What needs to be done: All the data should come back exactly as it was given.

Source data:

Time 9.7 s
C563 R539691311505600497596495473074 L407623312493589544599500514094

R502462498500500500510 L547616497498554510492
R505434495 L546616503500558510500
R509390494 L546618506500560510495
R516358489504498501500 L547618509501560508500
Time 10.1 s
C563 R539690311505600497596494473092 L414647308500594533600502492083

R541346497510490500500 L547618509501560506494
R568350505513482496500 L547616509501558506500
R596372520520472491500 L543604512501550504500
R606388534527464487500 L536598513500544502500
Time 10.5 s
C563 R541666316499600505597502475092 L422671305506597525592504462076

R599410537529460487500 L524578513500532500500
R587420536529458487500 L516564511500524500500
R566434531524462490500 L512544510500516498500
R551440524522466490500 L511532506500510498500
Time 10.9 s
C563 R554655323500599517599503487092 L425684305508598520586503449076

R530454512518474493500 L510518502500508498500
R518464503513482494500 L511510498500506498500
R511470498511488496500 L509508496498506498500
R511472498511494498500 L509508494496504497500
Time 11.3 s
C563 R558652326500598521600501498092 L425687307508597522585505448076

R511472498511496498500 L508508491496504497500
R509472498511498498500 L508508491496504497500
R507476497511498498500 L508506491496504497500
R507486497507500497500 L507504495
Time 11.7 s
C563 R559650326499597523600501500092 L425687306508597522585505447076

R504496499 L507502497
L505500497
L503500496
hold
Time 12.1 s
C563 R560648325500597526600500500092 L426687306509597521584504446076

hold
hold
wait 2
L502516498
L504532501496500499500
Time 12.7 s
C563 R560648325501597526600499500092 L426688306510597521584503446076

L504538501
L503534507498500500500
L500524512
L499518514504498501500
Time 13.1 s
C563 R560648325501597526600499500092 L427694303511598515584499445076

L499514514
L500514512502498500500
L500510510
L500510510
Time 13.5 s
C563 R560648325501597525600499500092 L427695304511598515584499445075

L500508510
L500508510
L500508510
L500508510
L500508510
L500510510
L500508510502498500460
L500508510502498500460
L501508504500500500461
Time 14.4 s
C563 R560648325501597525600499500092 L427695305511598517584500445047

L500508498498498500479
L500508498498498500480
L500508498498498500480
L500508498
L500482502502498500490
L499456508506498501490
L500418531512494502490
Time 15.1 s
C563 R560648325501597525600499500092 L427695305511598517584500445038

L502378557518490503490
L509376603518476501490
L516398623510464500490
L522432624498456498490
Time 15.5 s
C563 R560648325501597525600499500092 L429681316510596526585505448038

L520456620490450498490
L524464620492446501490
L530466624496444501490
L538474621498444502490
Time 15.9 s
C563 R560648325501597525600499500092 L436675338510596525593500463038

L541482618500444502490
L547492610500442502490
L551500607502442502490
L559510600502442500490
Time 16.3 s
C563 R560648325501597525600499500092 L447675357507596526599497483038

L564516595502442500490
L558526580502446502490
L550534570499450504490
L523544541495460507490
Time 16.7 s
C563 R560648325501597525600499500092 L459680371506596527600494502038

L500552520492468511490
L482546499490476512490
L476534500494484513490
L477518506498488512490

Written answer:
Time 9.7 s
C563 R539691311505600497596495473074 L407623312493589544599500514094

R502462498500500500510 L547616497498554510492
R505434495 L546616503500558510500
R509390494 L546618506500560510495
R516358489504498501500 L547618509501560508500
Time 10.1 s
C563 R539690311505600497596494473092 L414647308500594533600502492083

R541346497510490500500 L547618509501560506494
R568350505513482496500 L547616509501558506500
R596372520520472491500 L543604512501550504500
R606388534527464487500 L536598513500544502500
Time 10.5 s
C563 R541666316499600505597502475092 L422671305506597525592504462076

R599410537529460487500 L524578513500532500500
R587420536529458487500 L516564511500524500500
R566434531524462490500 L512544510500516498500
R551440524522466490500 L511532506500510498500
Time 10.9 s
C563 R554655323500599517599503487092 L425684305508598520586503449076

R530454512518474493500 L510518502500508498500
R518464503513482494500 L511510498500506498500
R511470498511488496500 L509508496498506498500
R511472498511494498500 L509508494496504497500
Time 11.3 s
C563 R558652326500598521600501498092 L425687307508597522585505448076

R511472498511496498500 L508508491496504497500
R509472498511498498500 L508508491496504497500
R507476497511498498500 L508506491496504497500
R507486497507500497500 L507504495
Time 11.7 s
C563 R559650326499597523600501500092 L425687306508597522585505447076

R504496499 L507502497
L505500497
L503500496
hold
Time 12.1 s
C563 R560648325500597526600500500092 L426687306509597521584504446076

hold
hold
wait 2
L502516498
L504532501496500499500
Time 12.7 s
C563 R560648325501597526600499500092 L426688306510597521584503446076

L504538501
L503534507498500500500
L500524512
L499518514504498501500
Time 13.1 s
C563 R560648325501597526600499500092 L427694303511598515584499445076

L499514514
L500514512502498500500
L500510510
L500510510
Time 13.5 s
C563 R560648325501597525600499500092 L427695304511598515584499445075

L500508510
L500508510
L500508510
L500508510
L500508510
L500510510
L500508510502498500460
L500508510502498500460
L501508504500500500461
Time 14.4 s
C563 R560648325501597525600499500092 L427695305511598517584500445047

L500508498498498500479
L500508498498498500480
L500508498498498500480
L500508498
L500482502502498500490
L499456508506498501490
L500418531512494502490
Time 15.1 s
C563 R560648325501597525600499500092 L427695305511598517584500445038

L502378557518490503490
L509376603518476501490
L516398623510464500490
L522432624498456498490
Time 15.5 s
C563 R560648325501597525600499500092 L429681316510596526585505448038

L520456620490450498490
L524464620492446501490
L530466624496444501490
L538474621498444502490
Time 15.9 s
C563 R560648325501597525600499500092 L436675338510596525593500463038

L541482618500444502490
L547492610500442502490
L551500607502442502490
L559510600502442500490
Time 16.3 s
C563 R560648325501597525600499500092 L447675357507596526599497483038

L564516595502442500490
L558526580502446502490
L550534570499450504490
L523544541495460507490
Time 16.7 s
C563 R560648325501597525600499500092 L459680371506596527600494502038

L500552520492468511490
L482546499490476512490
L476534500494484513490
L477518506498488512490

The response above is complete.